- Franchise logo, which has "Animated" added below for this series.
- Based on: Hellboy by Mike Mignola;
- Screenplay by: Matt Wayne Tad Stones
- Story by: Mike Mignola Tad Stones
- Directed by: Phil Weinstein
- Starring: Ron Perlman Selma Blair Doug Jones Peri Gilpin John Hurt Cree Summer Kath Soucie Jim Cummings Dan Castellaneta
- Composer: Christopher Drake
- Country of origin: United States
- Original language: English

Production
- Executive producers: Lawrence Gordon Lloyd Levin Mike Richardson Stephen Brown Morris Berger John W. Hyde
- Producers: Scott D. Greenberg Scott Hemming Sidney Clifton Guillermo del Toro (creative) Mike Mignola (creative)
- Editors: John Hoyos Jeffrey Perlmutter
- Running time: 77 minutes
- Production companies: Starz Media Film Roman Revolution Studios Madhouse

Original release
- Release: October 28, 2006 – March 10, 2007

= Hellboy Animated =

Animated films

Hellboy Animated is an American straight-to-DVD anime-inspired superhero film series based upon the Hellboy comic books by Mike Mignola. Both films are anthologies and contain the full-length titles named Sword of Storms and Blood and Iron, received the signature of Mike Mignola and Guillermo del Toro.

==Production==
Like the live-action films, it was co-produced by Revolution Studios. The animation was done by Japanese animation studio Madhouse. Both films were distributed by Anchor Bay Entertainment, instead of Sony Pictures (first film), Universal Studios (second film), and Lawrence Gordon Productions (both live-action films). A third film was being planned but was never greenlit.
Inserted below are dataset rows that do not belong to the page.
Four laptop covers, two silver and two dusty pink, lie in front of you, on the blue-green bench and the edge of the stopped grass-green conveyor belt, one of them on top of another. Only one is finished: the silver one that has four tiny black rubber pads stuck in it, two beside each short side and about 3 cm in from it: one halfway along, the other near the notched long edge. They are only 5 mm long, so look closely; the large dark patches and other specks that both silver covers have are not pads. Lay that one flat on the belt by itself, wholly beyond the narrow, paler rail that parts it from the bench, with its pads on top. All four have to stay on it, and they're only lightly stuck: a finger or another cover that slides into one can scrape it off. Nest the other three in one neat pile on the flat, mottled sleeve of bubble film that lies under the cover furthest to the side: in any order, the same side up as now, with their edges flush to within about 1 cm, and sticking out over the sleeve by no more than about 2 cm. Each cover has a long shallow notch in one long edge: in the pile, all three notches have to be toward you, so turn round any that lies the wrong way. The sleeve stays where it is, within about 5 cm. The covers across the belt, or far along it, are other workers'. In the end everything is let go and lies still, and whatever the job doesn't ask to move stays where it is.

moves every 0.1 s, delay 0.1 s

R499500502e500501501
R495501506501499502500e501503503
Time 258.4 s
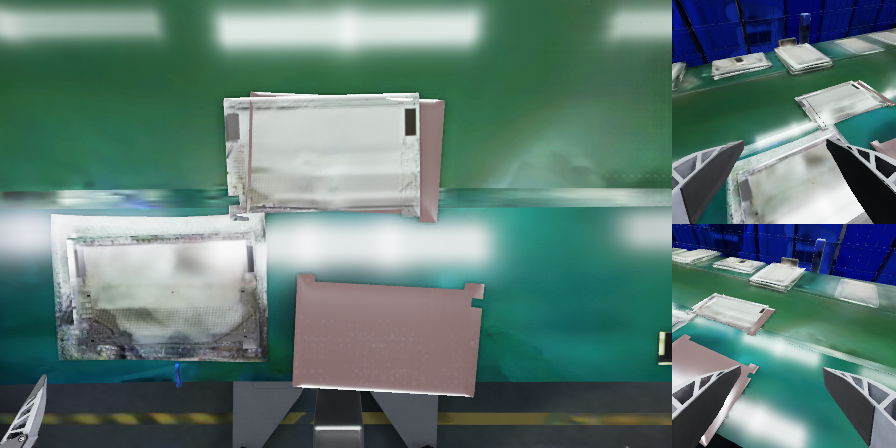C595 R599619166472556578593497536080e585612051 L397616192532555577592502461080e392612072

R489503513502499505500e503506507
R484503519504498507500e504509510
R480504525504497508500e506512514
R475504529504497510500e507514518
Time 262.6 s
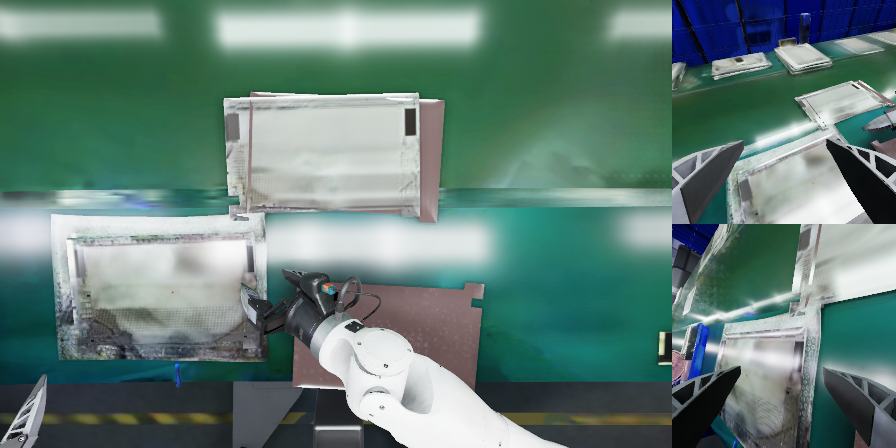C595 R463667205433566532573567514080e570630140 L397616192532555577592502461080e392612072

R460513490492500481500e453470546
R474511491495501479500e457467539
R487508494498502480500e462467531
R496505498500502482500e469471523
Both films were re-released in Ultra HD Blu-ray as a double feature by Lionsgate Home Entertainment on April 12, 2019.

==Cast==
Ron Perlman, who played Hellboy in the live-action films, reprises his role in the animated version. Selma Blair and John Hurt also reprise their roles from the film Liz Sherman and Professor Trevor Bruttenholm, respectively. The voice of Abe Sapien is Doug Jones, who played Abe in prosthetic work in the live-action movies but did not provide the voice for the first film (Abe's vocals for that film were done by an uncredited David Hyde Pierce). He did, however, voice the character in the second film. Kate Corrigan is voiced by Peri Gilpin. Music is by Christopher Drake.

==Films==
===Sword of Storms===

In Sword of Storms (2006), Hellboy and Kate Corrigan are dispatched to Japan to solve the mystery of a professor possessed by the Japanese demons Thunder and Lightning. The demons wish to get their hands on a powerful haunted sword, which will free them, and allow them to unleash their brothers and destroy the world. While Hellboy is sent into an alternate dimension, facing Yokai on the way, his B.P.R.D. teammates, Abe Sapien and Liz Sherman, try to stop one of the Dragons on the first wave of the coming chaos.

===Blood and Iron===

Hellboy: Blood and Iron (2007) deals with Professor Trevor Bruttenholm's experience with a vampiress (the blood countess) in 1934 and the present day. Hellboy also faces off against Hecate.

==Short films==

===Iron Shoes===

This short film was included as a bonus feature on the DVD for Hellboy: Blood and Iron.

===The Dark Below===

This short film was released in 2010 on various streaming services, with Hellboy voiced by Zebulon Pike.

==Comics==

As with the DC animated universe's spin-off comic books, Dark Horse released three volumes under the Hellboy Animated range. These continued the adventures of the animated characters.

- Hellboy Animated:
  - The Black Wedding (80 pages, January 2007, ISBN 1-59307-700-9) contains:
    - "The Black Wedding" (written by Jim Pascoe with art by Rick Lacy)
    - "Pyramid of Death" (written by Tad Stones with art by Fabio Laguna)
  - Judgment Bell (80 pages, June 2007, ISBN 1-59307-799-8) contains:
    - "The Judgment Bell" (written by Jim Pascoe with art by Rick Lacy)
    - "The Menace of the Mechanical Monster" (written and drawn by Tad Stones)
  - The Menagerie (80 pages, December 2007, ISBN 1-59307-861-7) contains:
    - "The Menagerie" (written by Jason Hall with art by Rick Lacy)
    - "Small Victories" (written by Nate Piekos with art by Fabio Laguna)

Additionally, a minicomic titled Phantom Limbs (written by Jim Pascoe with art by Rick Lacy) was included with the DVD of Sword of Storms. Another minicomic, The Yearning (written by Jim Pascoe with art by Ben Stenbeck) was included with the DVD of Blood & Iron.

==Merchandise==
Gentle Giant Ltd, famed for its statues, has been given the license for the Hellboy Animated action figures. A first-look Hellboy figure shrink-wrapped to a copy of the Blood and Iron DVD was released as a Best Buy exclusive.